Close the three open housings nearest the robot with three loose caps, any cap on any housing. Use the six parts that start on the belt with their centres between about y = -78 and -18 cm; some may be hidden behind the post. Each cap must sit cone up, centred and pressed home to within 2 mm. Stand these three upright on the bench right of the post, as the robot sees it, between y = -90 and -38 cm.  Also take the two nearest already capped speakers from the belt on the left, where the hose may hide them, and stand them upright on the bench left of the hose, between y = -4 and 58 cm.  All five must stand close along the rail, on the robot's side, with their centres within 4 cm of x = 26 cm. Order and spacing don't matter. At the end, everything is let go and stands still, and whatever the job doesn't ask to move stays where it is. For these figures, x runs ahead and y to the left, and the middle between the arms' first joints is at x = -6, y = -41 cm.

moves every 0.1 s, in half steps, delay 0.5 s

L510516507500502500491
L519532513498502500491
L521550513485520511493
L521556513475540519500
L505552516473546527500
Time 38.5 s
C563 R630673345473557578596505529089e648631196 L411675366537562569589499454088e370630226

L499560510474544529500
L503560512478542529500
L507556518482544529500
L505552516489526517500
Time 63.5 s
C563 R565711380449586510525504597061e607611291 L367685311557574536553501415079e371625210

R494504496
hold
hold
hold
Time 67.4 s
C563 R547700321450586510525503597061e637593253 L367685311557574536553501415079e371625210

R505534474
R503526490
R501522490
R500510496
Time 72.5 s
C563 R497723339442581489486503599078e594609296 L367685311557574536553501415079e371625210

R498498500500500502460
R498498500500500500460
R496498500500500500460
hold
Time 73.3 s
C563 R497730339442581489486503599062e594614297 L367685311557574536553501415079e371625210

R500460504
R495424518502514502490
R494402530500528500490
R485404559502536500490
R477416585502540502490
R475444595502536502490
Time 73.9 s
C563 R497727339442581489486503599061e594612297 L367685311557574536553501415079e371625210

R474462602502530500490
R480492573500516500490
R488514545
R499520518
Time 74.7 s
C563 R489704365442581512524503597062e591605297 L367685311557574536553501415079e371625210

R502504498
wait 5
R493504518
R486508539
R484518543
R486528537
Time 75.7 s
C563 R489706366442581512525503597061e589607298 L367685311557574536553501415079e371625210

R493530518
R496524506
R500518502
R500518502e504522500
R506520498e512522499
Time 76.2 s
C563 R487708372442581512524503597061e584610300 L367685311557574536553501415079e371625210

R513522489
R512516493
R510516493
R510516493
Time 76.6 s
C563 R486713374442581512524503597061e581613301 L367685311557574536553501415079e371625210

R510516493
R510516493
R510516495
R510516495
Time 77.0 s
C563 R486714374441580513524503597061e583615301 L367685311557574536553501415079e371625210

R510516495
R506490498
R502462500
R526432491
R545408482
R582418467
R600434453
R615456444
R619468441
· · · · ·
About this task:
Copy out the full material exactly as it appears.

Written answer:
Close the three open housings nearest the robot with three loose caps, any cap on any housing. Use the six parts that start on the belt with their centres between about y = -78 and -18 cm; some may be hidden behind the post. Each cap must sit cone up, centred and pressed home to within 2 mm. Stand these three upright on the bench right of the post, as the robot sees it, between y = -90 and -38 cm.  Also take the two nearest already capped speakers from the belt on the left, where the hose may hide them, and stand them upright on the bench left of the hose, between y = -4 and 58 cm.  All five must stand close along the rail, on the robot's side, with their centres within 4 cm of x = 26 cm. Order and spacing don't matter. At the end, everything is let go and stands still, and whatever the job doesn't ask to move stays where it is. For these figures, x runs ahead and y to the left, and the middle between the arms' first joints is at x = -6, y = -41 cm.

moves every 0.1 s, in half steps, delay 0.5 s

L510516507500502500491
L519532513498502500491
L521550513485520511493
L521556513475540519500
L505552516473546527500
Time 38.5 s
C563 R630673345473557578596505529089e648631196 L411675366537562569589499454088e370630226

L499560510474544529500
L503560512478542529500
L507556518482544529500
L505552516489526517500
Time 63.5 s
C563 R565711380449586510525504597061e607611291 L367685311557574536553501415079e371625210

R494504496
hold
hold
hold
Time 67.4 s
C563 R547700321450586510525503597061e637593253 L367685311557574536553501415079e371625210

R505534474
R503526490
R501522490
R500510496
Time 72.5 s
C563 R497723339442581489486503599078e594609296 L367685311557574536553501415079e371625210

R498498500500500502460
R498498500500500500460
R496498500500500500460
hold
Time 73.3 s
C563 R497730339442581489486503599062e594614297 L367685311557574536553501415079e371625210

R500460504
R495424518502514502490
R494402530500528500490
R485404559502536500490
R477416585502540502490
R475444595502536502490
Time 73.9 s
C563 R497727339442581489486503599061e594612297 L367685311557574536553501415079e371625210

R474462602502530500490
R480492573500516500490
R488514545
R499520518
Time 74.7 s
C563 R489704365442581512524503597062e591605297 L367685311557574536553501415079e371625210

R502504498
wait 5
R493504518
R486508539
R484518543
R486528537
Time 75.7 s
C563 R489706366442581512525503597061e589607298 L367685311557574536553501415079e371625210

R493530518
R496524506
R500518502
R500518502e504522500
R506520498e512522499
Time 76.2 s
C563 R487708372442581512524503597061e584610300 L367685311557574536553501415079e371625210

R513522489
R512516493
R510516493
R510516493
Time 76.6 s
C563 R486713374442581512524503597061e581613301 L367685311557574536553501415079e371625210

R510516493
R510516493
R510516495
R510516495
Time 77.0 s
C563 R486714374441580513524503597061e583615301 L367685311557574536553501415079e371625210

R510516495
R506490498
R502462500
R526432491
R545408482
R582418467
R600434453
R615456444
R619468441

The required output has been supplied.